To access the Dirac cone for electron transport, the chemical potential must lie in the bulk band gap and the bulk carrier density should be reduced to zero.¹⁴ However, all the existing TI materials studied to date are not true Mott insulators. Interstitials, vacancies, and antisite doping are common issues that give rise to a residual bulk carrier density.^4,15 The problem can be partially mitigated by optimizing growth conditions for high-quality crystallinity,¹⁰ doping,^4,16 increasing the surface-to-volume ratio,^9,17 or controlling the Fermi energy via a gate bias,¹³ however, the produced TIs, at best, are weakly insulating bad metals that cannot exhibit the pure surface state transport. Encouragingly, some signatures of two-dimensional (2D) surface transport have already been observed such as Shubnikov-de Haas oscillations (SdHOs),^6,7 weak antilocalization (WAL),^8,9 nonsaturating linear magnetoresistance (LMR),^10,11 and universal conductance fluctuation (UCF).^12,13 Nevertheless, the quantum signals of electron transport of TSSs are often obscured by electron transport in parallel conduction channels including both the bulk and the 2D electron gas (2DEG) formed near the surface owing to bending of bulk bands. Both the bulk transport and the 2DEG transport complicate the observed phenomena and lead to the widely varying data in the literature, thus resulting in controversial and conflicting analyses and interpretations.^15,18,19,20 Few researchers have systematically studied and discussed multiple quantum signatures in one material system.
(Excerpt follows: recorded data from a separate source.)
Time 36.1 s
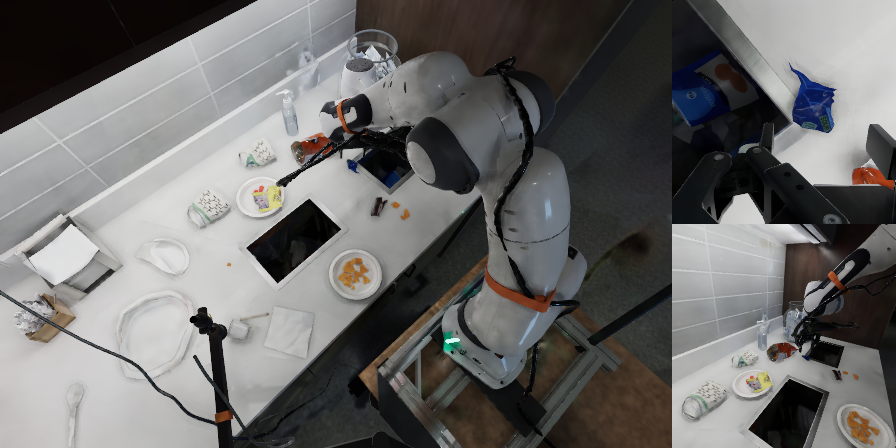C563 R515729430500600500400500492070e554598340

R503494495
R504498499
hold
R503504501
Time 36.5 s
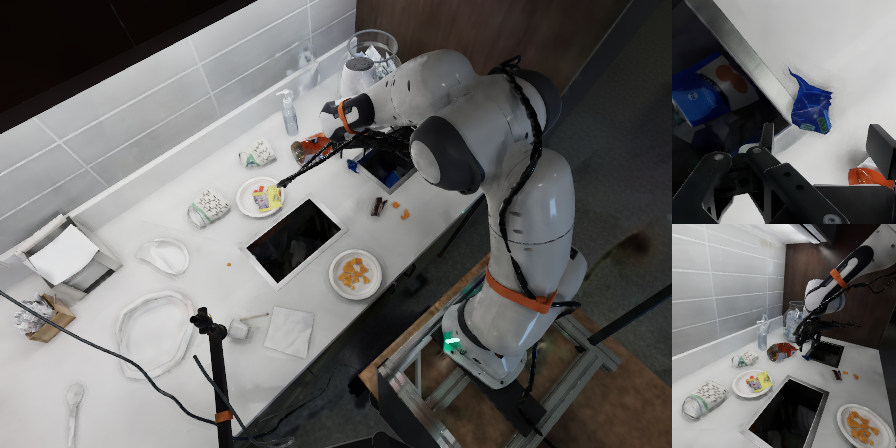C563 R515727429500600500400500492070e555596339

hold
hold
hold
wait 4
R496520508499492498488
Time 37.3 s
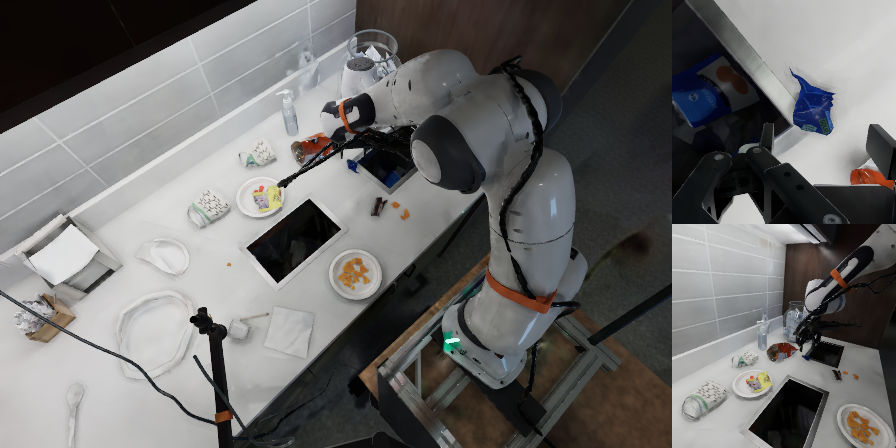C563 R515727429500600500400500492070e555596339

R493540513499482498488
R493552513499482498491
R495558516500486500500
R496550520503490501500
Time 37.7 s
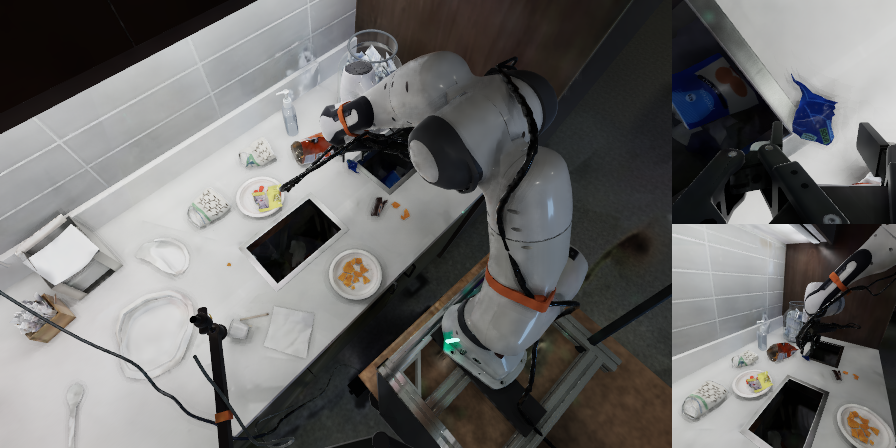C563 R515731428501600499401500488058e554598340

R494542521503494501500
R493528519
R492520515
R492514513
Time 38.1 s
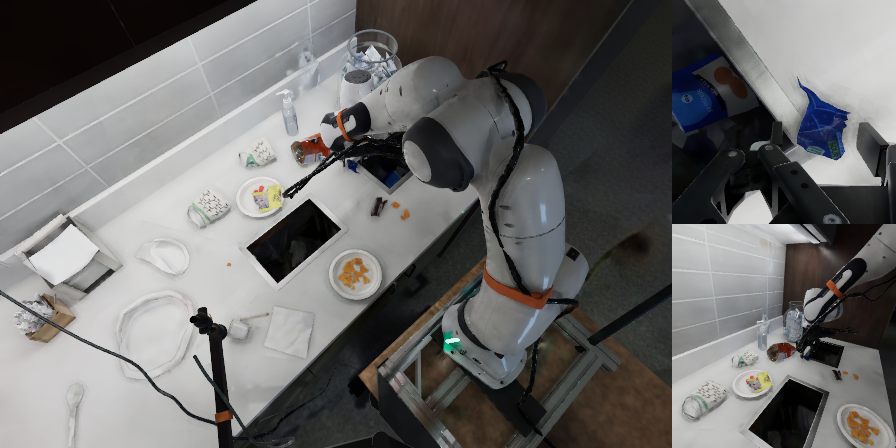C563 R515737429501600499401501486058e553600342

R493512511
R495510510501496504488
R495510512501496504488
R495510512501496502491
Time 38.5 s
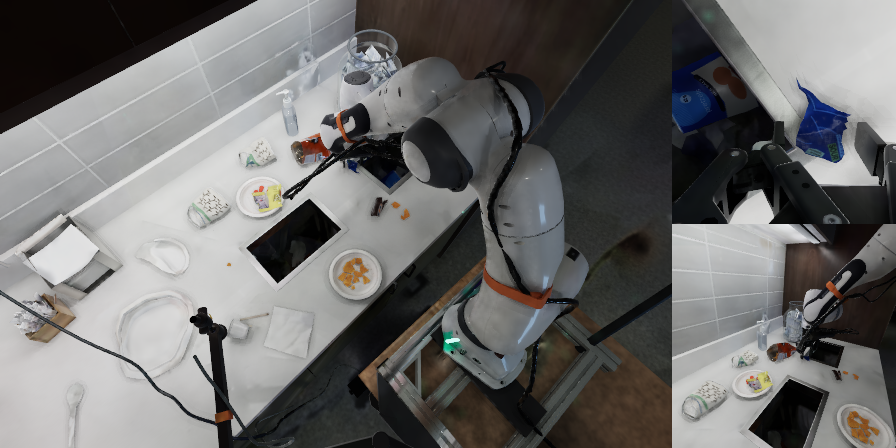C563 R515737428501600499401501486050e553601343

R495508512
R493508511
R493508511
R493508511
In this work, we report a detailed transport study of Sb-Te-codoped bismuth selenide (Bi₂Se₃) TI nanoribbons. Magnetoresistance (MR) measurements were performed via a suspended micro-device to prevent the substrate effect. The quantum transport behaviors including WAL, SdHOs, and UCFs are systematically investigated and comprehensively discussed in heavily doped Bi₂Se₃ TI nanoribbons. Anisotropic MR phenomena are observed, which depend on the direction of the magnetic field relative to the electric field. Unlike the LMR for E⊥B (E and B denote the electric and magnetic fields, respectively) that exists in all samples, the parallel-field (E_‖B) MR varies from sample to sample. This tunable parallel-field MR is considered to be the collective effects of a positive MR from surface transport and a negative MR possibly from bulk transport due to ionic impurity scattering.

Results and discussion

Temperature-dependent resistivity

Temperature-dependent resistivity is determined from room temperature down to 2 K and the results for three Bi₂Se₃ nanoribbons (S1, S2, and S3) are shown in Fig. 1a. The thickness, width, suspended length, and atomic ratios of all three nanoribbons are listed in Table 1. The resistivity of all three nanoribbons exhibits a metallic behavior above 20 K, indicated by dρ/dT≥0. However, these three samples show distinct temperature dependence in the low temperature range, suggesting a disorder-related phenomenon. The resistivity curve of S3 has a slight upturn below 20 K as shown in Fig. 1d. By contrast, the resistivity of S2 (Fig. 1c) decreases slightly when decreasing temperature from 20 K to 2 K; and the resistivity of S1 (Fig. 1b) is nearly constant below 15 K. S3 has the highest resistivity among three samples, followed by S1 and then S2. Notably, the increase in the resistivity of S3 below 20 K is owing to a 2D electron–electron interaction (EEI) effect in the weakly disordered regime.²¹ For S1 and S2, the signal of the 2D EEI effect becomes less discriminable because the bulk transport is dominant due to the relatively large thickness or the relatively high bulk carrier density in these two samples.

Fig. 1

a Temperature-dependent resistivity of three Bi₂Se₃ nanoribbons (S1, S2, and S3). b–d Resistivity of S1, S2, and S3 in the low temperature range

Table 1 The thickness (t), width (w), suspended length (L), atomic ratios, carrier density (n), and mobility (µ) of three measured nanoribbons (S1, S2, and S3)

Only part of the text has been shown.